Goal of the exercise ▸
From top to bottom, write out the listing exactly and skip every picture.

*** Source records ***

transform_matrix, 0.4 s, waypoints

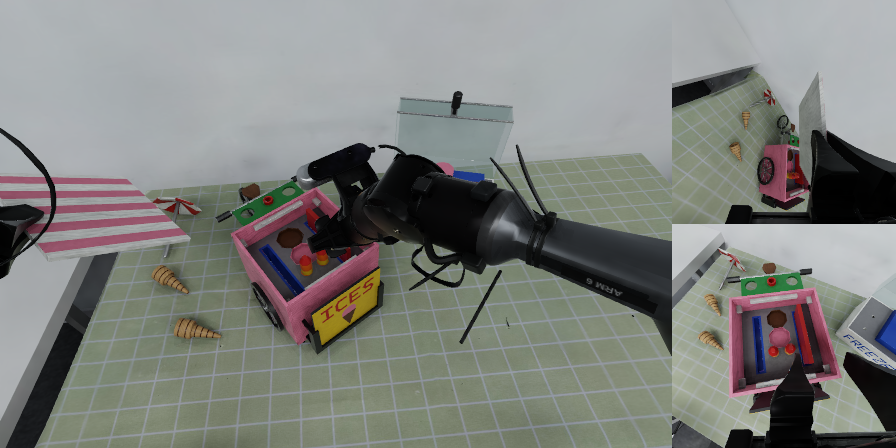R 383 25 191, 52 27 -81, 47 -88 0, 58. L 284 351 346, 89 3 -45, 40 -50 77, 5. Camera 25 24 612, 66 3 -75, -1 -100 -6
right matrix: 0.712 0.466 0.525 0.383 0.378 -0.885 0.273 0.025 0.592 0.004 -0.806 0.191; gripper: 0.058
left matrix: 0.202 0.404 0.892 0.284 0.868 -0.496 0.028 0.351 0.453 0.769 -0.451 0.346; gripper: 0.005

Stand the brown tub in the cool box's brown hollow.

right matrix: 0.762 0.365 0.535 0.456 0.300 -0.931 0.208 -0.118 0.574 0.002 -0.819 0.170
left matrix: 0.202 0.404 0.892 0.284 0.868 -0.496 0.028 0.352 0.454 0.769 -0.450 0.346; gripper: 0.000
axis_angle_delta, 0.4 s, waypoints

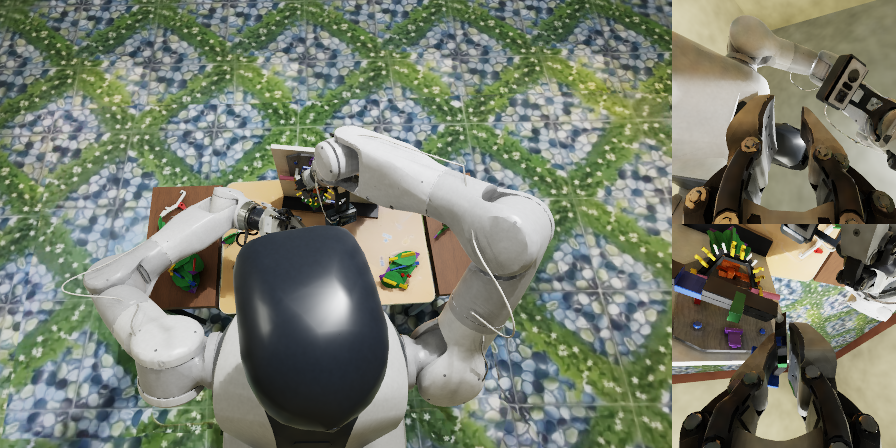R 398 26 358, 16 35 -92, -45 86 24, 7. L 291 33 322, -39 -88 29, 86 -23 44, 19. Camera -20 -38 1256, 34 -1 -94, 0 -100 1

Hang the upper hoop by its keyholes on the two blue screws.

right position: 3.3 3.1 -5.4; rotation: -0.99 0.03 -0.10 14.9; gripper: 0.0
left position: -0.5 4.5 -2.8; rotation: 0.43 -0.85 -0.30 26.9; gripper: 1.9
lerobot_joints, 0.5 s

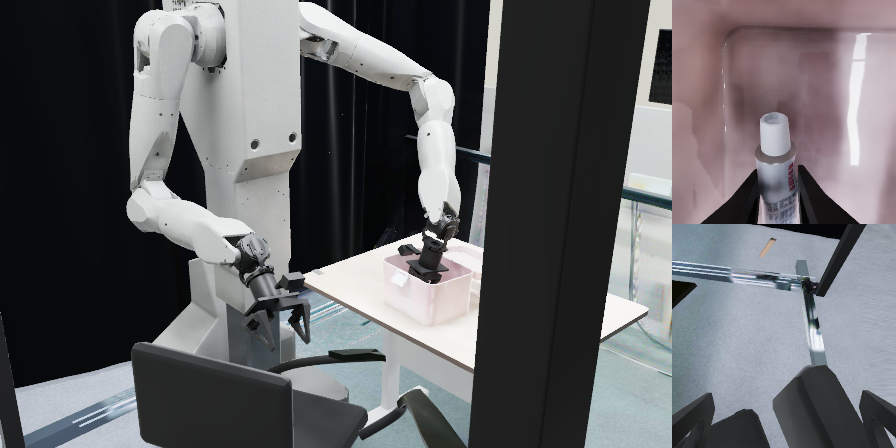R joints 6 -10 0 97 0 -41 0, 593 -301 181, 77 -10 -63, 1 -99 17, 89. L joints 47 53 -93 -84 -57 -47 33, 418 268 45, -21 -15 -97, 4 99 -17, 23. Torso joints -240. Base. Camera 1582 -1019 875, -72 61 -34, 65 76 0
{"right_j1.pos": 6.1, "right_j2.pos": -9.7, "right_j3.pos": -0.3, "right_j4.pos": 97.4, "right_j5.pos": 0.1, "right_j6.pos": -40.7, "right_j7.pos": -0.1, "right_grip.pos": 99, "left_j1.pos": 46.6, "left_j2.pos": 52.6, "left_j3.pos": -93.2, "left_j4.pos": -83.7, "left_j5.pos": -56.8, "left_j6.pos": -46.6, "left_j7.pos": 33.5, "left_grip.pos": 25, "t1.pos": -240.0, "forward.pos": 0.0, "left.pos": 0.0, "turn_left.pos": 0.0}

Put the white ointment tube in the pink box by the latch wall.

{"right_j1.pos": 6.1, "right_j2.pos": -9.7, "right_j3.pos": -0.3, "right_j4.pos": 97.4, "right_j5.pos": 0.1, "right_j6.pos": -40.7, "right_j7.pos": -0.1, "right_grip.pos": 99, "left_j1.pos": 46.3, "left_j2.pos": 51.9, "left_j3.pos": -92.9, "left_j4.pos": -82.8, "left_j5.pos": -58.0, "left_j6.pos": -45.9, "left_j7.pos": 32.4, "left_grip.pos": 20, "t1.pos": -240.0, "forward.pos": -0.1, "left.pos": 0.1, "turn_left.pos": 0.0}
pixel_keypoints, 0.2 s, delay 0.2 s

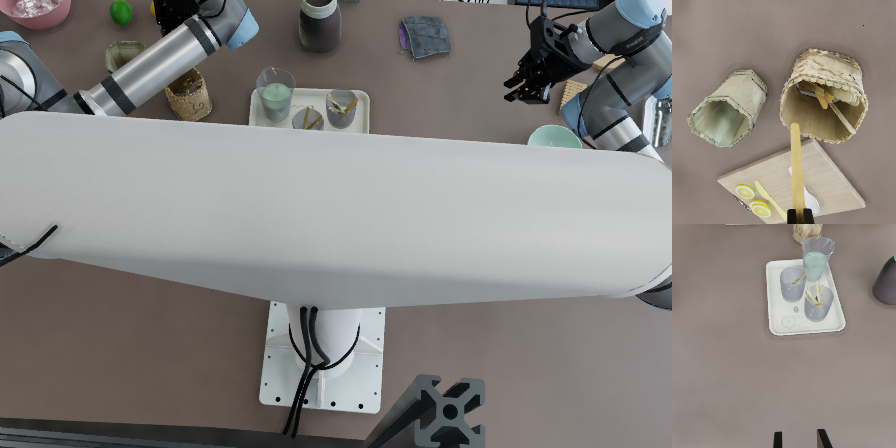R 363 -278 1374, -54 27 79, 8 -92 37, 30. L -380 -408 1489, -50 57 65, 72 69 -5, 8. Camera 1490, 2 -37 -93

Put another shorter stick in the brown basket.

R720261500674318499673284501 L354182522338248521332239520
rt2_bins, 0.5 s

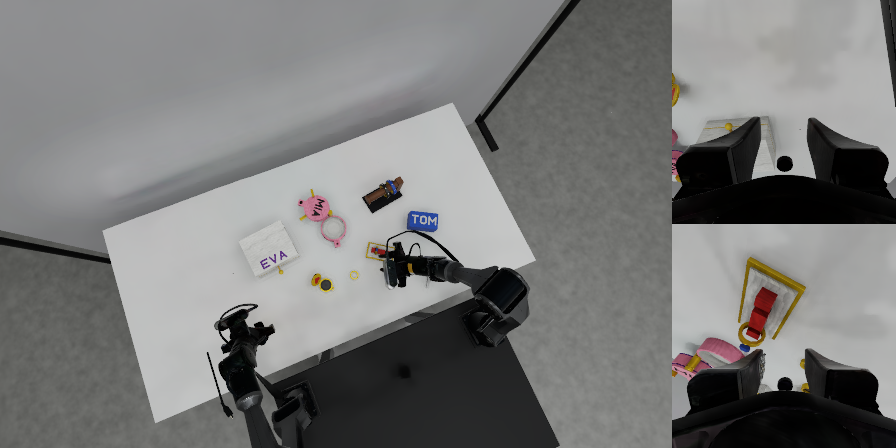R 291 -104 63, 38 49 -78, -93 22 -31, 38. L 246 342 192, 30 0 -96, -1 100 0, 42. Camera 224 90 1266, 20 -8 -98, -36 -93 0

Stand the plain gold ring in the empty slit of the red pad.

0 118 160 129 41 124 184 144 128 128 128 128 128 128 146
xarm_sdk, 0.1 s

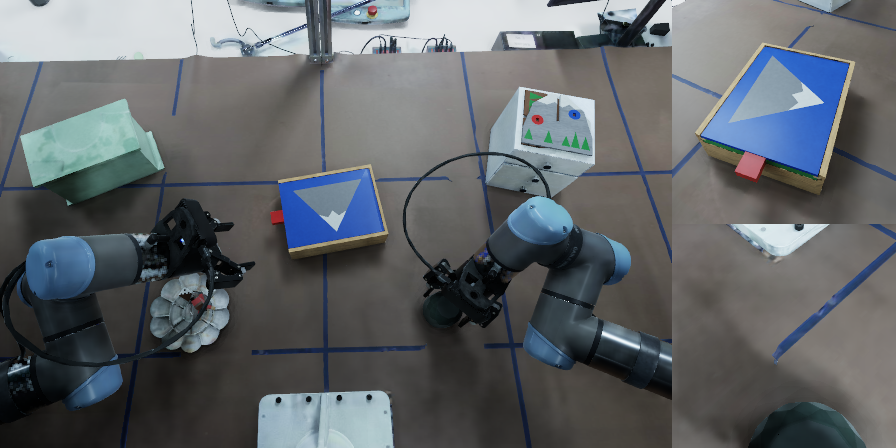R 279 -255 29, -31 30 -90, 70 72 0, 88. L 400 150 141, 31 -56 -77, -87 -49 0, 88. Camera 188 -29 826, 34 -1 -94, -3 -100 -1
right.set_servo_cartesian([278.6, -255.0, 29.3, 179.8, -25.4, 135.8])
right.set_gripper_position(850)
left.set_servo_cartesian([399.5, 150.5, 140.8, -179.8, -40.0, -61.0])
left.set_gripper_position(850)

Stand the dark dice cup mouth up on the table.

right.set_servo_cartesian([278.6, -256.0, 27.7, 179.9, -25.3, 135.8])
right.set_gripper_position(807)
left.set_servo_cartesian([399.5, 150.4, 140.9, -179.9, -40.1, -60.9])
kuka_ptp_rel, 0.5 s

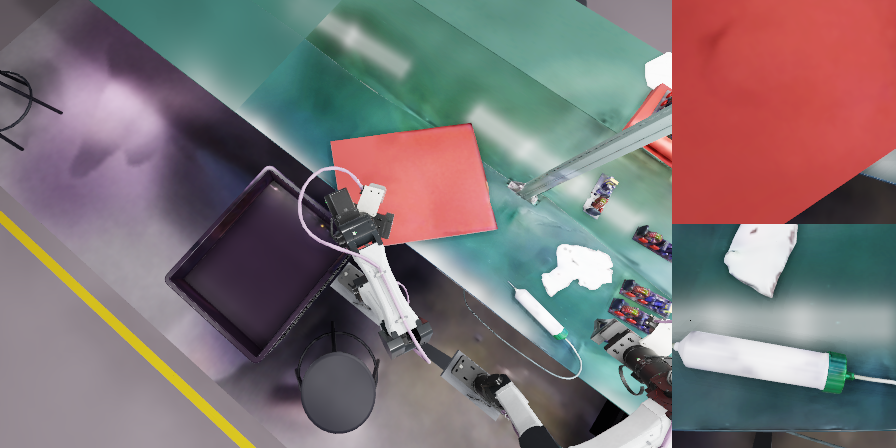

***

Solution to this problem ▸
transform_matrix, 0.4 s, waypoints

R 383 25 191, 52 27 -81, 47 -88 0, 58. L 284 351 346, 89 3 -45, 40 -50 77, 5. Camera 25 24 612, 66 3 -75, -1 -100 -6
right matrix: 0.712 0.466 0.525 0.383 0.378 -0.885 0.273 0.025 0.592 0.004 -0.806 0.191; gripper: 0.058
left matrix: 0.202 0.404 0.892 0.284 0.868 -0.496 0.028 0.351 0.453 0.769 -0.451 0.346; gripper: 0.005

Stand the brown tub in the cool box's brown hollow.

right matrix: 0.762 0.365 0.535 0.456 0.300 -0.931 0.208 -0.118 0.574 0.002 -0.819 0.170
left matrix: 0.202 0.404 0.892 0.284 0.868 -0.496 0.028 0.352 0.454 0.769 -0.450 0.346; gripper: 0.000
axis_angle_delta, 0.4 s, waypoints

R 398 26 358, 16 35 -92, -45 86 24, 7. L 291 33 322, -39 -88 29, 86 -23 44, 19. Camera -20 -38 1256, 34 -1 -94, 0 -100 1

Hang the upper hoop by its keyholes on the two blue screws.

right position: 3.3 3.1 -5.4; rotation: -0.99 0.03 -0.10 14.9; gripper: 0.0
left position: -0.5 4.5 -2.8; rotation: 0.43 -0.85 -0.30 26.9; gripper: 1.9
lerobot_joints, 0.5 s

R joints 6 -10 0 97 0 -41 0, 593 -301 181, 77 -10 -63, 1 -99 17, 89. L joints 47 53 -93 -84 -57 -47 33, 418 268 45, -21 -15 -97, 4 99 -17, 23. Torso joints -240. Base. Camera 1582 -1019 875, -72 61 -34, 65 76 0
{"right_j1.pos": 6.1, "right_j2.pos": -9.7, "right_j3.pos": -0.3, "right_j4.pos": 97.4, "right_j5.pos": 0.1, "right_j6.pos": -40.7, "right_j7.pos": -0.1, "right_grip.pos": 99, "left_j1.pos": 46.6, "left_j2.pos": 52.6, "left_j3.pos": -93.2, "left_j4.pos": -83.7, "left_j5.pos": -56.8, "left_j6.pos": -46.6, "left_j7.pos": 33.5, "left_grip.pos": 25, "t1.pos": -240.0, "forward.pos": 0.0, "left.pos": 0.0, "turn_left.pos": 0.0}

Put the white ointment tube in the pink box by the latch wall.

{"right_j1.pos": 6.1, "right_j2.pos": -9.7, "right_j3.pos": -0.3, "right_j4.pos": 97.4, "right_j5.pos": 0.1, "right_j6.pos": -40.7, "right_j7.pos": -0.1, "right_grip.pos": 99, "left_j1.pos": 46.3, "left_j2.pos": 51.9, "left_j3.pos": -92.9, "left_j4.pos": -82.8, "left_j5.pos": -58.0, "left_j6.pos": -45.9, "left_j7.pos": 32.4, "left_grip.pos": 20, "t1.pos": -240.0, "forward.pos": -0.1, "left.pos": 0.1, "turn_left.pos": 0.0}
pixel_keypoints, 0.2 s, delay 0.2 s

R 363 -278 1374, -54 27 79, 8 -92 37, 30. L -380 -408 1489, -50 57 65, 72 69 -5, 8. Camera 1490, 2 -37 -93

Put another shorter stick in the brown basket.

R720261500674318499673284501 L354182522338248521332239520
rt2_bins, 0.5 s

R 291 -104 63, 38 49 -78, -93 22 -31, 38. L 246 342 192, 30 0 -96, -1 100 0, 42. Camera 224 90 1266, 20 -8 -98, -36 -93 0

Stand the plain gold ring in the empty slit of the red pad.

0 118 160 129 41 124 184 144 128 128 128 128 128 128 146
xarm_sdk, 0.1 s

R 279 -255 29, -31 30 -90, 70 72 0, 88. L 400 150 141, 31 -56 -77, -87 -49 0, 88. Camera 188 -29 826, 34 -1 -94, -3 -100 -1
right.set_servo_cartesian([278.6, -255.0, 29.3, 179.8, -25.4, 135.8])
right.set_gripper_position(850)
left.set_servo_cartesian([399.5, 150.5, 140.8, -179.8, -40.0, -61.0])
left.set_gripper_position(850)

Stand the dark dice cup mouth up on the table.

right.set_servo_cartesian([278.6, -256.0, 27.7, 179.9, -25.3, 135.8])
right.set_gripper_position(807)
left.set_servo_cartesian([399.5, 150.4, 140.9, -179.9, -40.1, -60.9])
kuka_ptp_rel, 0.5 s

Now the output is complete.